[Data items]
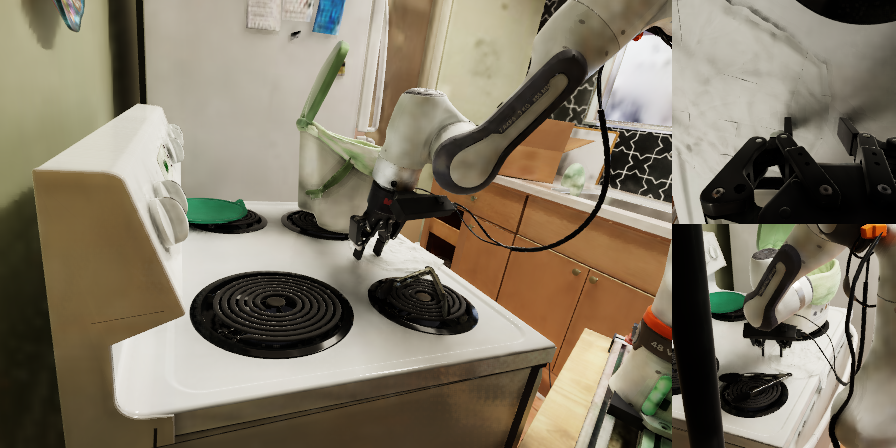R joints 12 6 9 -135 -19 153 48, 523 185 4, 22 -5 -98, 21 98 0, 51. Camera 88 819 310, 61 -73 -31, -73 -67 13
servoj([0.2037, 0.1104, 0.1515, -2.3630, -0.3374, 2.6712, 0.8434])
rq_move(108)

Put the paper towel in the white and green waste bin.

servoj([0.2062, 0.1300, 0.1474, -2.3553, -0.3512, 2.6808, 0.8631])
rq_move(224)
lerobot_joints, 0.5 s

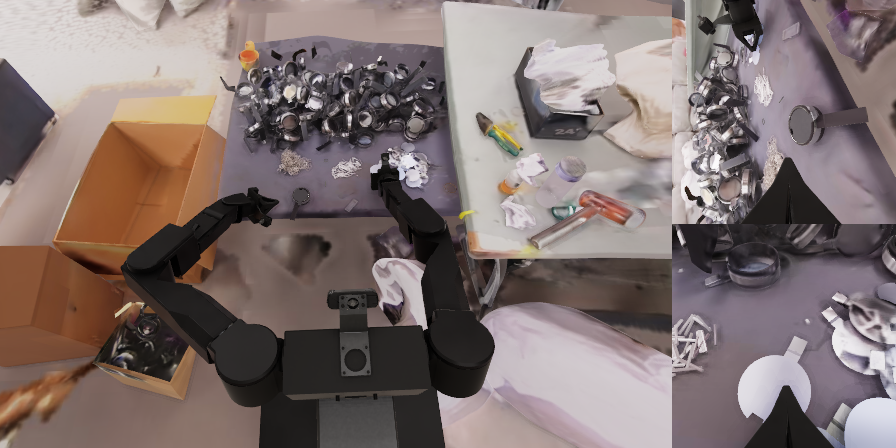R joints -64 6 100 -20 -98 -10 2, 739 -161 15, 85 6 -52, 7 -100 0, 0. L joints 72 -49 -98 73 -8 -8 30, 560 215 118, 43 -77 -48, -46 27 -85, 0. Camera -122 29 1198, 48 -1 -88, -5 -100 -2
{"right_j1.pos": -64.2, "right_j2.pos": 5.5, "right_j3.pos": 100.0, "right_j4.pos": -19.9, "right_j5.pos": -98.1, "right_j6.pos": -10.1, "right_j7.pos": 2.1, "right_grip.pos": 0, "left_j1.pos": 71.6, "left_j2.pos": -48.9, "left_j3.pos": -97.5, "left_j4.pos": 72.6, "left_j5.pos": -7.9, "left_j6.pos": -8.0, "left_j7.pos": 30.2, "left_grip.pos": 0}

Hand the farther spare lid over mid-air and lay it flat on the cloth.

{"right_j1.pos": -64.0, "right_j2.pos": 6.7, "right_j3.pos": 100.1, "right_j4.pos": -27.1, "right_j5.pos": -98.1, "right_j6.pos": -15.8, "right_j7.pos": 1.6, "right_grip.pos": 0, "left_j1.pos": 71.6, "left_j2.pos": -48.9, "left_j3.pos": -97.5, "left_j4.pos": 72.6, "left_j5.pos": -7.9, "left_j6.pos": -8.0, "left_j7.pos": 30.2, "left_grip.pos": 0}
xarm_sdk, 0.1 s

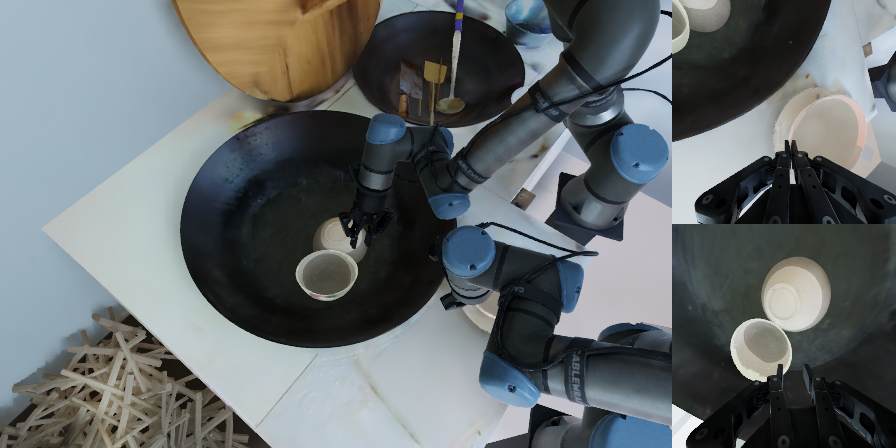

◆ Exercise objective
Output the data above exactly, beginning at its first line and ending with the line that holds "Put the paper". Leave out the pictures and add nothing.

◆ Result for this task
R joints 12 6 9 -135 -19 153 48, 523 185 4, 22 -5 -98, 21 98 0, 51. Camera 88 819 310, 61 -73 -31, -73 -67 13
servoj([0.2037, 0.1104, 0.1515, -2.3630, -0.3374, 2.6712, 0.8434])
rq_move(108)

Put the paper towel in the white and green waste bin.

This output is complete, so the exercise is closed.